Measure properties of regular sets of trees

• Published in: Information and computation Vol. 256; pp. 108 - 130
• Main Authors: Gogacz, Tomasz, Michalewski, Henryk, Mio, Matteo, Skrzypczak, Michał
• Format: Journal Article
• Language: English
• Published: Elsevier Inc 01.10.2017; Elsevier
• Subjects: Computer Science; Logic in Computer Science; Measure theory; Regular tree languages; Topological complexity; Regular tree languages; Measure theory; Topological complexity
• ISSN: 0890-5401; 1090-2651
• DOI: 10.1016/j.ic.2017.04.012

We investigate measure theoretic properties of regular sets of infinite trees. As a first result, we prove that every regular set is universally measurable and that every Borel measure on the Polish space of trees is continuous with respect to a natural transfinite stratification of regular sets into ω1 ranks.

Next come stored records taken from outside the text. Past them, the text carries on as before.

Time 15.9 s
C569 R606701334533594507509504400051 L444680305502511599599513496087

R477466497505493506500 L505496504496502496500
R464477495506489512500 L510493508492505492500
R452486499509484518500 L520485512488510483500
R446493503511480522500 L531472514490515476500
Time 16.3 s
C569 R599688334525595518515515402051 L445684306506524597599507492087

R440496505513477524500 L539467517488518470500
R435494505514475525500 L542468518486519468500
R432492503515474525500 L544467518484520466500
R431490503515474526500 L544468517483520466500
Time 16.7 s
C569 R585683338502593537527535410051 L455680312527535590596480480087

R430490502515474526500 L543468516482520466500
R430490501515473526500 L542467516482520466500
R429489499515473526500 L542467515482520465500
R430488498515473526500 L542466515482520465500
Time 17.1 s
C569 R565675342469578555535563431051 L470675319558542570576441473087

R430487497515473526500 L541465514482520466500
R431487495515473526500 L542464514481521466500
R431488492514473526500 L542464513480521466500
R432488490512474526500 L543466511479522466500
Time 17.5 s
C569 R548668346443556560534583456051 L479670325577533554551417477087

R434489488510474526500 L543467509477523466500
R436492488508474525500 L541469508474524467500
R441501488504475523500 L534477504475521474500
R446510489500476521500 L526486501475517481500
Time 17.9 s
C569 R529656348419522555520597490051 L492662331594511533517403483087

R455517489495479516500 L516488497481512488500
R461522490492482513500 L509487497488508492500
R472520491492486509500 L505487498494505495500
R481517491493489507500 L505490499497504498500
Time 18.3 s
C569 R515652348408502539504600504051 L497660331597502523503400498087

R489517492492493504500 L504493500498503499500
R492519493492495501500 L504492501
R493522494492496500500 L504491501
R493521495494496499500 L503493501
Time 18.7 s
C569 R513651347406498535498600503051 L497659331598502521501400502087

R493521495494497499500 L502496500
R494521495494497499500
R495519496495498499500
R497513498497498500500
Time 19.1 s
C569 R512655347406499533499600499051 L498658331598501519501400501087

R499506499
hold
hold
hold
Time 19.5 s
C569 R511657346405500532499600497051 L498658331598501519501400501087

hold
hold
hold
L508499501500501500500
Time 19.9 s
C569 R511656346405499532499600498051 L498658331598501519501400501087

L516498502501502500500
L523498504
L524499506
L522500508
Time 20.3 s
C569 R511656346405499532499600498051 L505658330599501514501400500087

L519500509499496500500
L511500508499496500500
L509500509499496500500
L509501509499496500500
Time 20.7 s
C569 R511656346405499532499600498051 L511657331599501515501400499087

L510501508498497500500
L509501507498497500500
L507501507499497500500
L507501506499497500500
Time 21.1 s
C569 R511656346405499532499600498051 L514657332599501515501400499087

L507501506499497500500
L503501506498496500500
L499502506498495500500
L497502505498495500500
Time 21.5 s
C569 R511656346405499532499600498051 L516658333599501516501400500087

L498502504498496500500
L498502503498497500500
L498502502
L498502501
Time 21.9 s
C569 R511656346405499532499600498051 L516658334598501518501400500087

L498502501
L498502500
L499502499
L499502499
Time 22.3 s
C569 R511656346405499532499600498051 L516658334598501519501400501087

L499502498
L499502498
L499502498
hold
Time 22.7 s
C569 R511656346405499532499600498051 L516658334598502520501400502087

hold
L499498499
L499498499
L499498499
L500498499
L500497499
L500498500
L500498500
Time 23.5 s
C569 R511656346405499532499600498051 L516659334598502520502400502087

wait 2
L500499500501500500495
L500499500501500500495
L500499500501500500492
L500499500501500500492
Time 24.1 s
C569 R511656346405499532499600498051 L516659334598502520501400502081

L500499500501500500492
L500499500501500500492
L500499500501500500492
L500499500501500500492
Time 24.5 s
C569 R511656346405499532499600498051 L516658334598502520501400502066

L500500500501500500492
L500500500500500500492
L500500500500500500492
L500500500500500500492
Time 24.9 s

We also expose a connection between regular sets and the σ-algebra of R-sets, introduced by A. Kolmogorov in 1928 as a foundation for measure theory. We show that the game tree languagesWi,k are Wadge-complete for the finite levels of the hierarchy of R-sets. We apply these results to answer positively an open problem regarding the game interpretation of the probabilistic μ-calculus.